Durante a operação, pelo menos 25 pessoas morreram, entre elas o policial civil André Frias.

“O sangue do policial morto está nas mãos de entidades que fazem ativismo”, afirmou o policial. “Temos lideranças de outros estados achando que ali a polícia não vai”, completou.

O ministro Edson Fachin, do STF, anunciou que vai levar a ação que discute a letalidade das forças policiais do Rio de Janeiro ao plenário virtual, no próximo dia 21 de maio.

Aliciamento

De acordo com o delegado, “fatos graves” foram investigados e constatados, como o aliciamento de crianças e adolescentes pela facção criminosa que domina a região. ‘Não há que se comemorar o resultado. Mas não é aceitável que crianças e filhos de trabalhadores sejam aliciados. “Os senhores viram a reação, eles atiraram para confrontar o Estado e matar o policial.”

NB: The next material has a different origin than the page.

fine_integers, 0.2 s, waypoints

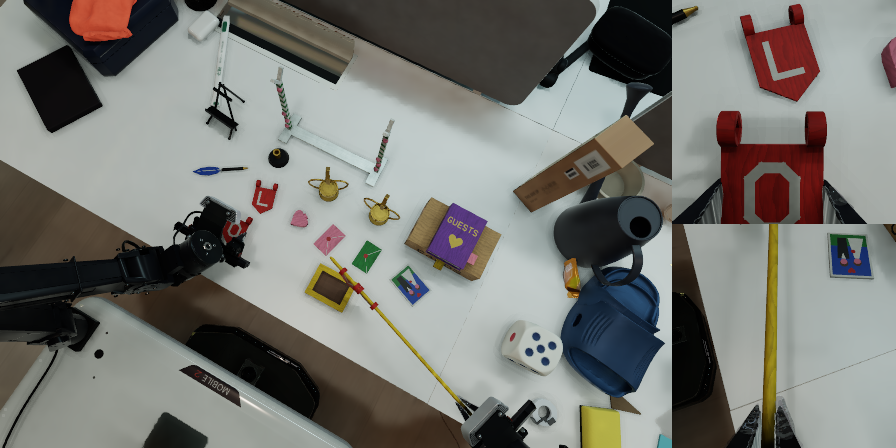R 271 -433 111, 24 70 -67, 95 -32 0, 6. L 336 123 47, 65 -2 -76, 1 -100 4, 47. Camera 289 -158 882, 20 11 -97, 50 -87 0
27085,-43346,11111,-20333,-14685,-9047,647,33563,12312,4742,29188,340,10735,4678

A corporação explicou que agiu num tripé baseado em inteligência, apuração e ação, após mais de dez meses de investigação. Foram emitidos 21 mandados de prisão.

“O garoto começa, de alguma forma, cooptado, fazendo pequenos serviços até chegar a ser o chefe do tráfico. O Estado deixar de se fazer presente e o outro lado se fortalece. Quando a polícia não entra, o traficante vira líder. Aquela criança precisa perceber que o crime não compensa”, destacou o subsecretário.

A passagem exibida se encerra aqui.